I’m working on a Blender scene with two characters in it. I want to have separate UV maps for each character to texture them separately. I’ve watched Jonathan’s excellent texturing course which has a chapter on using multiple UV maps but it seems to be geared more toward layering which is not what I’m looking for. Also, Blender makes me choose only one  map to use in the final render. Since having multiple characters in a scene is common, there must be an easy solution to this. Can anyone set me straight?
I'll try explaining this wiht pictures.
Two characters and a Plane, all using different UV Maps:
Standard Name is just UVMap for each, but they are not the same Maps.
The active map for rendering is the one used by the Texture Coordinates Node, but more than 1 can be used at the same time:
Hmm. So if I have 5 characters in a scene, all with their own materials, I have to combine all of them in one massive node tree with Mix nodes? Even with your example, the two monkeys have the same UVs. What about two different objects like a cube and a sphere? How do you isolate each mesh onto its own UV map? When you create a. new UV map from the original, doesn’t Blender copy the new  layout from the original? That’s what happened in Jonathan’s tutorial where he used a separate UV map to layer a decal over the base texture. A lot of questions, I know.
if I have 5 characters in a scene, all with their own materials, I have to combine all of them in one massive node tree with Mix nodes?
No, don't confuse those two examples I gave. Each has its own Material, so each has its own Node Tree.
with your example, the two monkeys have the same UVs
No they don't, I even gave the UV maps different names to make that clear.

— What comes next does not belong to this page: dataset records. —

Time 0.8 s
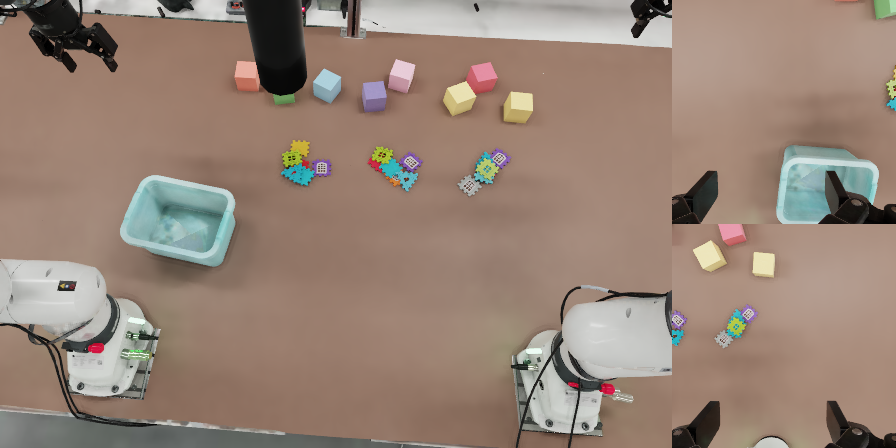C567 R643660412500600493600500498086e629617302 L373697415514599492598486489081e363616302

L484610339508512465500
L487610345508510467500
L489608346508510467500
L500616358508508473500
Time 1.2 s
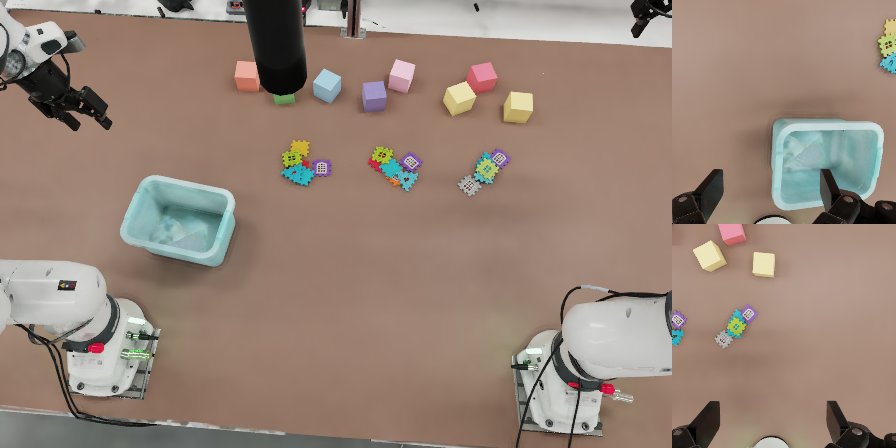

What about two different objects like a cube and a sphere?
That is why I added the Plane, so there are different Objects. Each has its own UVs and its own UV Map, even when they are named the same.
When you create a. new UV map from the original, doesn’t Blender copy the new  layout from the original?
Yes. And then you can change the second UV Map while the first stays the same.
Check out the Fundamentals of texturing in Blender course for more on UV maps.
Chapter 2 explains UV's and UV maps and how to use them.
Thanks to both of you. As you can see, I'm having some trouble getting the hang of this. I've been just a modeler for so long I don't know what I'm doing with textures, lol. I did go through the texturing course and still had some trouble understanding this aspect of it but I think I'm coming around. I might be getting confused between UV layouts and texture sets too. This is all theory in my head but when I sit down to actually do it, it will probably make more sense to me.